Park House National Historic Site

Park House, front elevation, 214 Dalhousie Street, Amherstburg, Ontario, built in the late 18th century
Park House, Amherstburg, Ontario
© J. A. Cousineau, Parks Canada, 2017

Park House, an 18th-century dwelling located on the commercial main street of Amherstburg, Ontario, is considered one of the oldest houses in the region. The precise date of its construction is unknown, but it has long been contended that this combined dwelling and warehouse were floated down the Detroit River to Upper Canada by its Loyalist owners when Detroit was handed over to the Americans by the British in 1796. Park House has a long association with fluctuations in the economic history of the transborder region in Southern Ontario. Its early use by transplanted Detroiters and transformation by the Park brothers in the context of the local shipping industry attest to the history of settlement around Windsor, where colonial power struggles were evident not only in fluctuating borders but also in the architecture and landscapes of the region. A rare example of a once-common colonial building type found in settlements and fur-trading posts across colonial North America, its asymmetrical design, center-passage plan, and French-framed grooved post construction are rooted in a common French-Canadian vernacular architectural language.
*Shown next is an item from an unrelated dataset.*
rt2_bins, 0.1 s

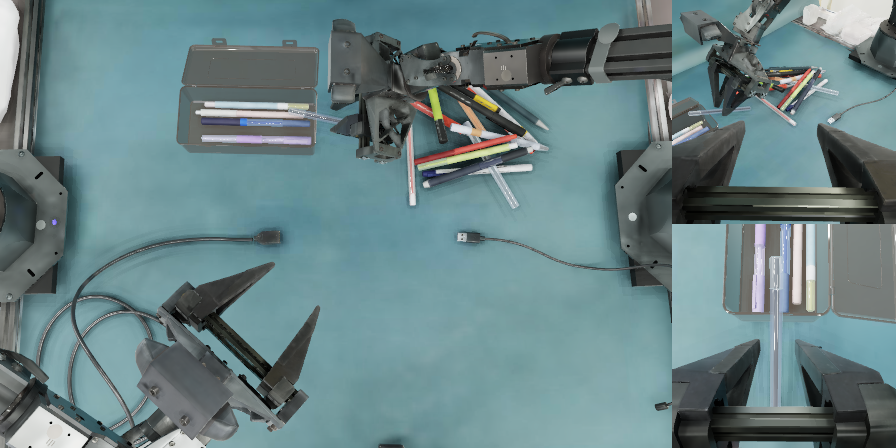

Located on a large lot bordering the Detroit River, Park House was owned by groups or individuals involved in river-based trade between the 1790s and the mid-19th century. It was used by relocated Detroit merchants during the closing days of French-British fur trade, around the time the international border with the United States was first demarcated. In 1823, it was purchased by the Park brothers, who transformed the house for use in the local shipping industry. Between 1881 and 1936, the house served as the home of local physician Theodore Park, who worked out of the house and added a wing for his offices.

Park House features a variant on "pièce sur pièce" construction known as "poteaux en coulisse" (grooved post). The pièce sur pièce method of construction, in which squared horizontal members are closely placed one above the other, was once an important feature of the landscape of New France. The technique involves vertical corner and wall posts that are mortised in order to receive the tenoned ends of horizontal fill logs, which slide down one atop the other. "Pièce sur pièce" spread across the country with the fur trade, through the work of skilled artisans.

In the heart of the oldest region of permanent French settlement in Ontario, Park House is evidence for the mobility of the French-descended population as the French Regime drew to a close and Upper Canada emerged. Through its architecture, Park House tells the story of the traders and artisans who populated the Windsor region. In 1972, when the building was moved to its current site, the interior wall structure of the building was revealed. It has remained so since, evidence of how French artisans brought an ingenuity in construction that allowed them to adapt older techniques to the topography, materials, and climate of a new land.